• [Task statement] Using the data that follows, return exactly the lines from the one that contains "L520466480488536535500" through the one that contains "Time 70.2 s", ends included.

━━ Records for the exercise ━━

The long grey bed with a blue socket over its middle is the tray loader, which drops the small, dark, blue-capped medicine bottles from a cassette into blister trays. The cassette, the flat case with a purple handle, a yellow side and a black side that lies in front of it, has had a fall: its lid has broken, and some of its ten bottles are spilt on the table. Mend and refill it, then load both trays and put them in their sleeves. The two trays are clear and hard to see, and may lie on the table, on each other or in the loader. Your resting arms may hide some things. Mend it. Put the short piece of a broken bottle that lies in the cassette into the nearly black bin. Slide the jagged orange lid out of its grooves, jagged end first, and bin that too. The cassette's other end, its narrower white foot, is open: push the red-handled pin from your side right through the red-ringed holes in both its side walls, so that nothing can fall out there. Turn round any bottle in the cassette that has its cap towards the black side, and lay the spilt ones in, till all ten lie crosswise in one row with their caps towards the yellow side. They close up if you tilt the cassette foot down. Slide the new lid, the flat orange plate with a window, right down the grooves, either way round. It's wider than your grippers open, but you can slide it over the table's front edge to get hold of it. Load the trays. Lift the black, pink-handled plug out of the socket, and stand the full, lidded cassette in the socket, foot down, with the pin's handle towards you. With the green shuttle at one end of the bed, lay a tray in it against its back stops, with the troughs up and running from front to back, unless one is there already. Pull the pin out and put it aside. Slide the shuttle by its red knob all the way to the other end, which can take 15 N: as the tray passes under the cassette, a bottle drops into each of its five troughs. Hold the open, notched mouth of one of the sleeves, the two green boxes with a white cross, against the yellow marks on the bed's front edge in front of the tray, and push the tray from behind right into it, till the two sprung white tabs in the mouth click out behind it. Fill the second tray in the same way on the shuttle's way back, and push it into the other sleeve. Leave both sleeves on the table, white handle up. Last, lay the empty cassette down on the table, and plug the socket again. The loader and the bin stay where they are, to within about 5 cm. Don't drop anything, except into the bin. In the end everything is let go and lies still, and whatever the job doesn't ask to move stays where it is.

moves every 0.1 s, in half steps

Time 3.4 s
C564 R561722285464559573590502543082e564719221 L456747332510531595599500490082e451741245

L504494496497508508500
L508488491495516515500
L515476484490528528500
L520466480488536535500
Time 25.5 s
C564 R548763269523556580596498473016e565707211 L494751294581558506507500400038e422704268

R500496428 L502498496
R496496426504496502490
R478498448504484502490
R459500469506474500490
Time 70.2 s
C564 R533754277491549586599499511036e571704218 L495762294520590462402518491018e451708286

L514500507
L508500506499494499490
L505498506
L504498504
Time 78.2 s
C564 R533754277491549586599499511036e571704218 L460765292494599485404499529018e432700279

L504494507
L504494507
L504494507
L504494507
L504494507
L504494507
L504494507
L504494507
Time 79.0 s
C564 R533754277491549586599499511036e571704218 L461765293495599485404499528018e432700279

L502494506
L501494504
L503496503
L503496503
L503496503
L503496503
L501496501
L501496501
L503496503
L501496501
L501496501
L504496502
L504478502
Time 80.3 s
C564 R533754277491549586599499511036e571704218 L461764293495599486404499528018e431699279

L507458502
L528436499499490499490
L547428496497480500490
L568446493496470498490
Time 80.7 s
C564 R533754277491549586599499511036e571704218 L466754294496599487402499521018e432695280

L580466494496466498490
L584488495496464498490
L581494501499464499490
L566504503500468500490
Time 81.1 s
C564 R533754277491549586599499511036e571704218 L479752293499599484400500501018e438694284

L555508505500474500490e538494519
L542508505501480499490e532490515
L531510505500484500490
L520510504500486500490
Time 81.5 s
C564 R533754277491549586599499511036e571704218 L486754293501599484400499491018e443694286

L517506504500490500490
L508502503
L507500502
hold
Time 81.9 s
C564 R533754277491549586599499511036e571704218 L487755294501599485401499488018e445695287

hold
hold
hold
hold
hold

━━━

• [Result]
L520466480488536535500
Time 25.5 s
C564 R548763269523556580596498473016e565707211 L494751294581558506507500400038e422704268

R500496428 L502498496
R496496426504496502490
R478498448504484502490
R459500469506474500490
Time 70.2 s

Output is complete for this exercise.